I stumbled upon Aleph last thursday, 24 hours after having discovered the baby who was growing within me had ceased to live nearly one month before, while I was looking for “a few” books to help me run away from what I was living.
Of course I knew that Aleph wasn’t likely to offer me an escape in the world of fantasy, but I somehow felty it would have offered other, something I needed though feared.
Immediatly after finishing the reading I felt I wanted to write you and to thank you; I din’t know how to do so but I remembered that in the book you mentioned your blog and here I am.

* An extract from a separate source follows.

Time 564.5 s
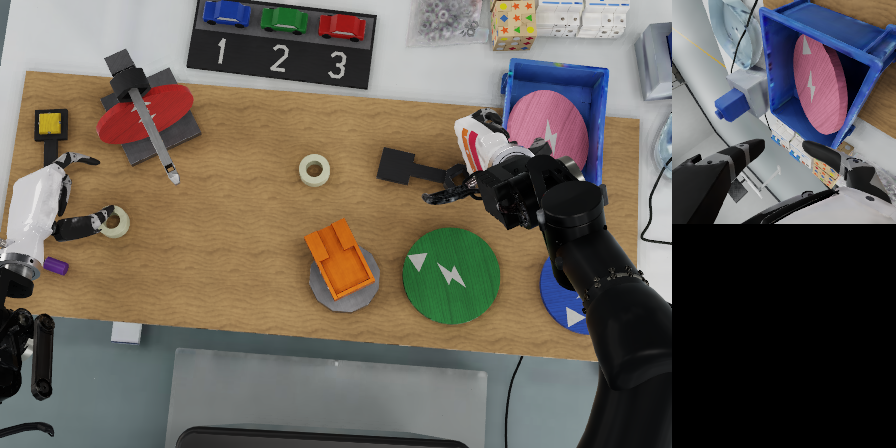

I don’t know if you personally read all the comments on it (it looks like an enormous effort) neither if you will happen to read mine, but I think that it’s anyway important to me to try and reach you with these words, maybe you will read them, maybe it won’t matter, maybe somebody else will and that will result to be the reason for my writing them…
Last wednesday night I was feeling a huge pain, both emotionally and physically, and I said to my husband I would have been ready to accept it if it was to give life to our child, but I could not bear I was going through that when He/she had anyway died… I wanted to find a reason, a meaning; I knew it was somehow there, just beyond my reach, but could not find it…
Then I had to go through medical care and to try and begin facing the healing period, which I knew would have been rather a psychological then a physical matter…
I had bought 7 books, 5 of them were fantasy, the last 2 were Redfield’s Twelfth Enlightenment (I’m trying to re-translate the title from Italian, but I’m sure it should be near enough to let understand what I’m writing about) and your Aleph. I had thought it would have been wise to start from the “lighter” books and to leave these latter for a few days foward, but of course I then acted the other way round…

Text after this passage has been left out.